A century later, in A Treatise on the Scurvy (1795) David Paterson introduced his fellow naval surgeons to a wonderful, and apparently unknown remedy for scurvy: during a voyage in 1784, he claimed, he had restored the health of eighty sick seamen not with lemon juice, fresh fruit or vegetables, but with the potassium nitrate extracted from the gunpowder in his ship’s stores. Paterson’s remedy was soon forgotten, until in 1828, a desperate surgeon named Charles Cameron, having used up all his supplies of lemon juice, remembered Paterson’s recipe. Cameron was stranded in the calms near the equator and he was faced with a ship’s hospital full of scorbutic convicts, less than half way through the voyage to Australia. He extracted the nitre from the powder, dissolved some of it in vinegar, and mixed some more with vinegar and lime juice. He also added a little sugar (to taste?!) The effects were ‘miraculous’.

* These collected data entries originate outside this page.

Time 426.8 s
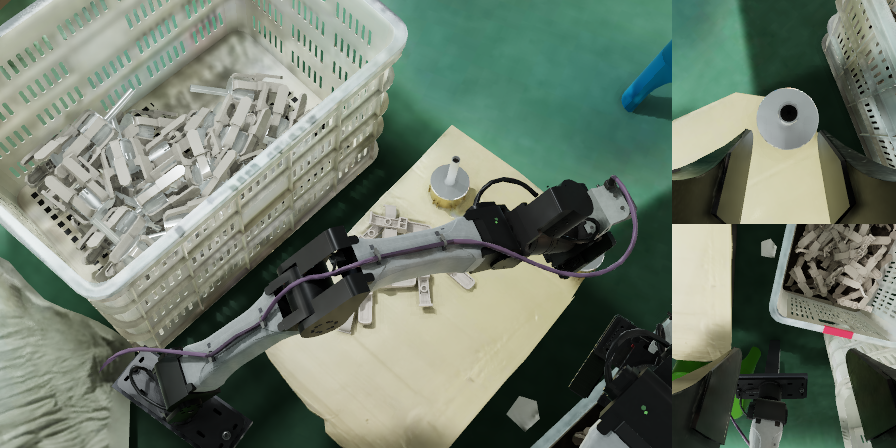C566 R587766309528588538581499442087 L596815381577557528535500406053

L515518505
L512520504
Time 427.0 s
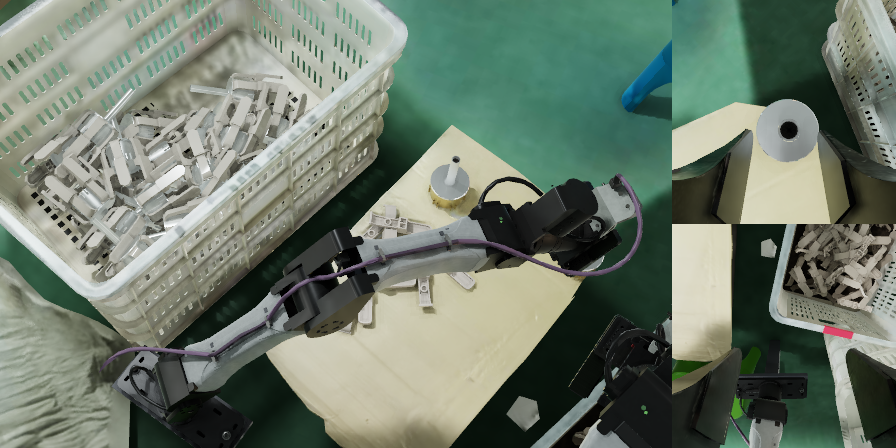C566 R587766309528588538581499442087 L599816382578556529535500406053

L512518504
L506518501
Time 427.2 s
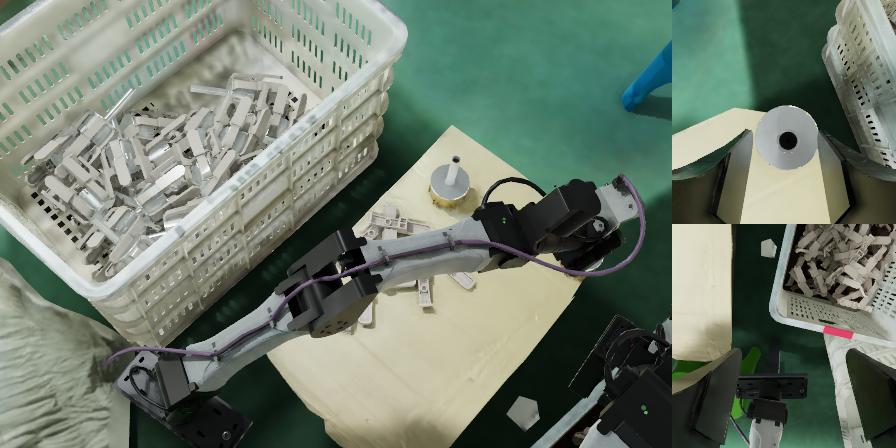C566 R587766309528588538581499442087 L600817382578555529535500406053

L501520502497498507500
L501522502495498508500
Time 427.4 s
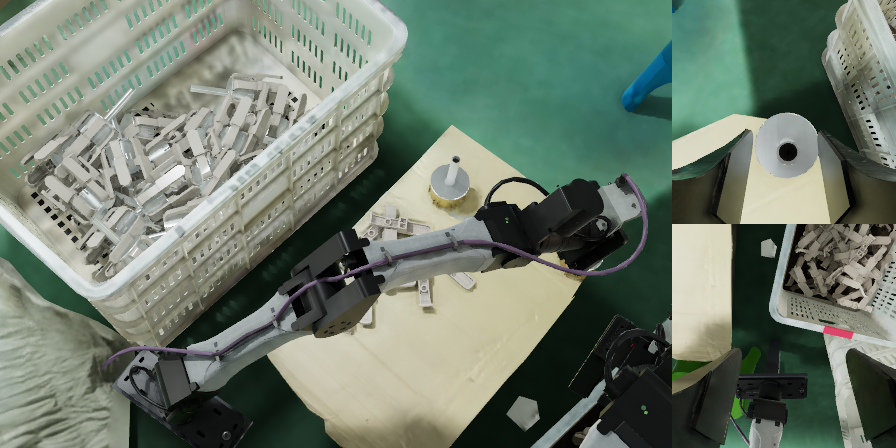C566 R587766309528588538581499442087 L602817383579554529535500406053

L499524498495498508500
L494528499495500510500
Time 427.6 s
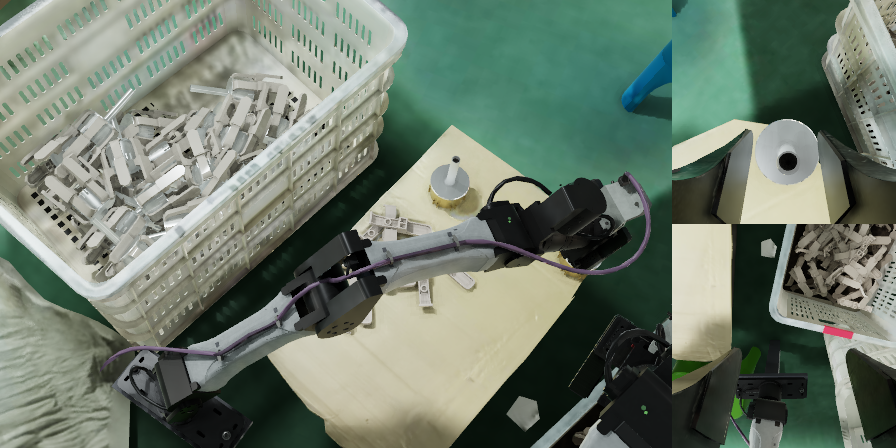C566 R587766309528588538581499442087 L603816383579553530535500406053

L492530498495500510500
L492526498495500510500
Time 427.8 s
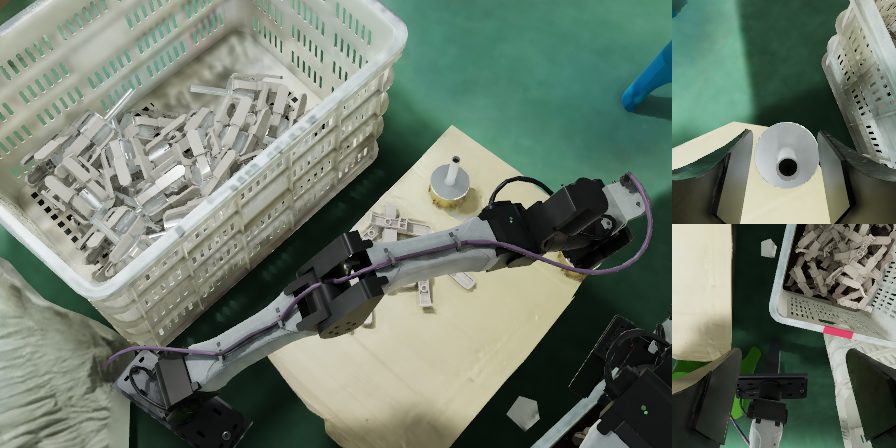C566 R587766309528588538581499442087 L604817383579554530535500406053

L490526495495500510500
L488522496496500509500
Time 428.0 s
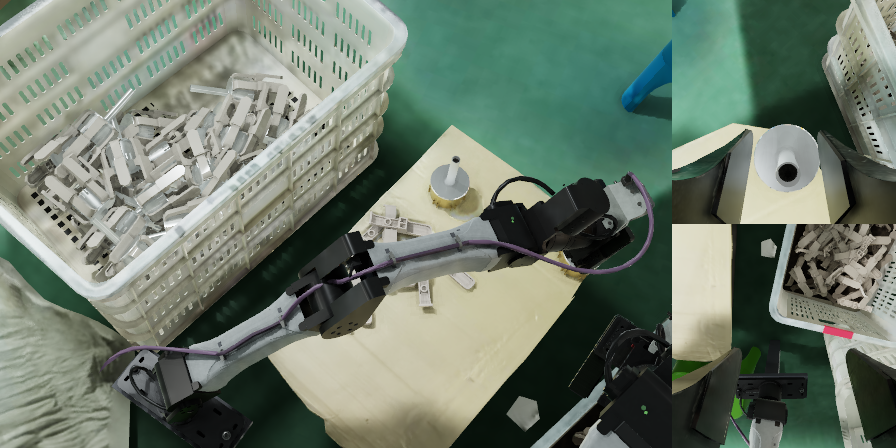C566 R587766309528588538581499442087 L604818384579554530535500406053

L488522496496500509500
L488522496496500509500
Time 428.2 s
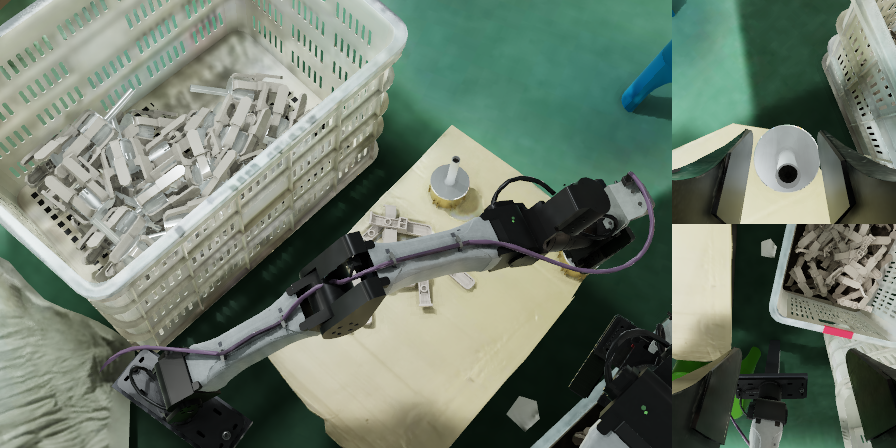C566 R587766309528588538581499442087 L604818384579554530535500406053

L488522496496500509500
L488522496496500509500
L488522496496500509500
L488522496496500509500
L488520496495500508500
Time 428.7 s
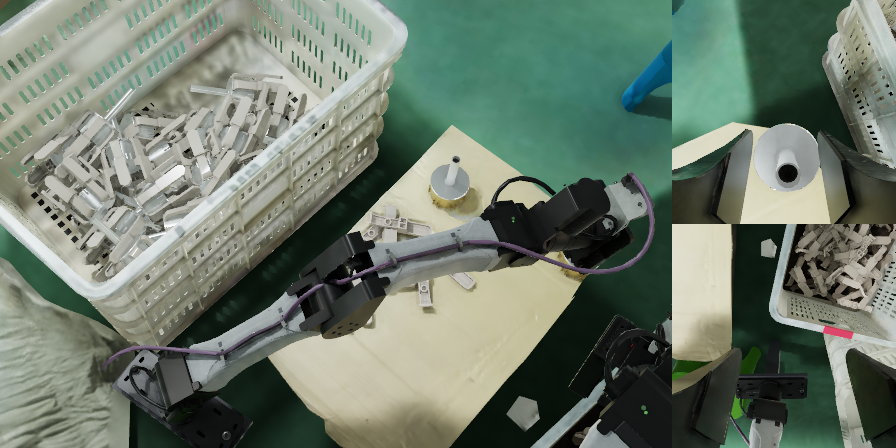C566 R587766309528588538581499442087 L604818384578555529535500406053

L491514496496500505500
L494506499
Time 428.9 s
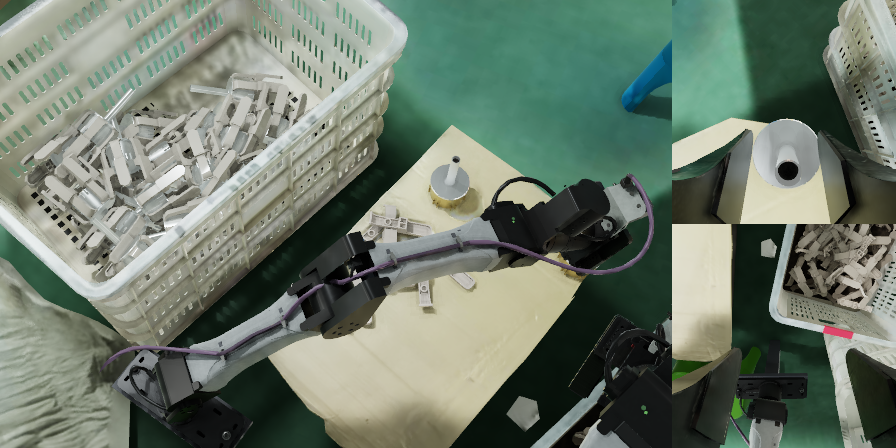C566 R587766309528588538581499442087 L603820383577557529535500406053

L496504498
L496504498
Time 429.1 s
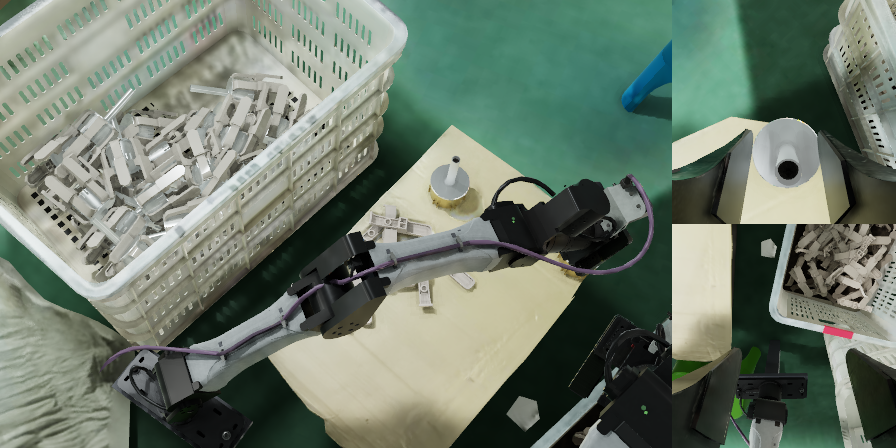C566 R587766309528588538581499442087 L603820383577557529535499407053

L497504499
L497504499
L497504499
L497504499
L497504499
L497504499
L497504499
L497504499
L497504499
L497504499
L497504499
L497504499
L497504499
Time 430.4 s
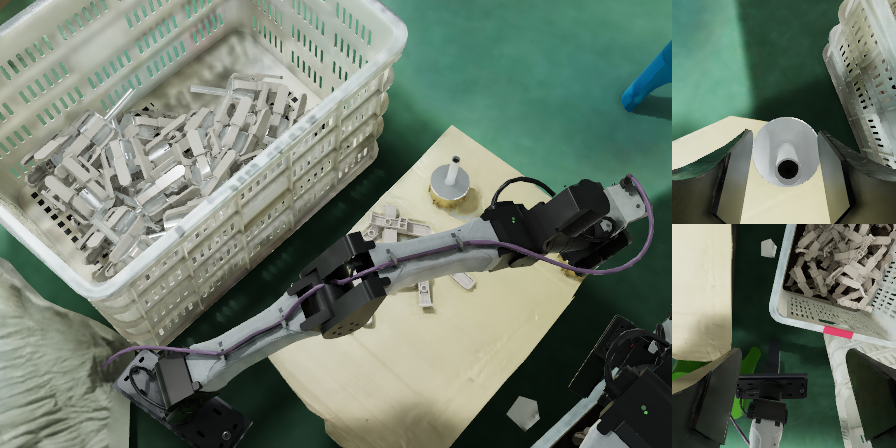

For the Navy, if Cameron was right, this was a money-saving opportunity; nitre was cheap and did not decompose over time. In the following decades surgeons continued to experiment with different remedies for scurvy until, in 1840, the Admiralty decided to perform a large-scale experiment to determine once and for all the best scurvy remedy. Over the next four years the surgeons of sixty ships transporting fifteen thousand convict men from Britain and Ireland to Australia received crystallised citric acid, potassium nitrate, and lemon juice. Their instructions clearly forbade the surgeons from trying to cause scurvy during the voyage but if the disease did appear, the patients were to be divided into three groups, each group receiving one of the remedies. Of course, the surgeons often had their own ideas, and often altered, combined and varyed the doses according to their own personal favoured recipe. So, while Surgeon Deas mixed some nitre with lime juice and some with citric acid, and felt that both mixtures were useful, Alexander Bryson gave each group the remedies mixed in a glass of wine, water and sugar. After many of the convicts developed severe scurvy, Bryson finally decided that potassium nitrate was ‘objectionable’. The surgeons had come to very different conclusions about the value of potassium nitrate but the results of the experiment were clear; potassium nitrate was abandoned as useless, lemon juice was in for good.
In the mid 1970s, dental researchers – in laboratories this time, rather than on ships – began to report a strange occurrence: mixing potassium nitrate with toothpaste seemed to reduce dental sensitivity in sufferers. More work confirmed the compound’s beneficial effects, but the scientists still admitted that they were unclear why it should work; being soluble, it seemed that it should simply dissolve in water and wash out of the teeth at first rinse.
Jump forward again to the present, and potassium nitrate is often used as the active ingredient in products for sensitive teeth. So we have come a long way in medical understanding since women like Anne Brumwich stuffed aching teeth with gunpowder soaked lint, or Victorian naval surgeons dosed their convicts with nitre in the certainty that it helped with scurvy, and yet nitre has proved persistent: these earlier ideas about potassium nitrate’s ability to reduce not only the pain of toothache, but the symptoms of scurvy – a disease so commonly experienced in the mouth and gums – are worth wondering about.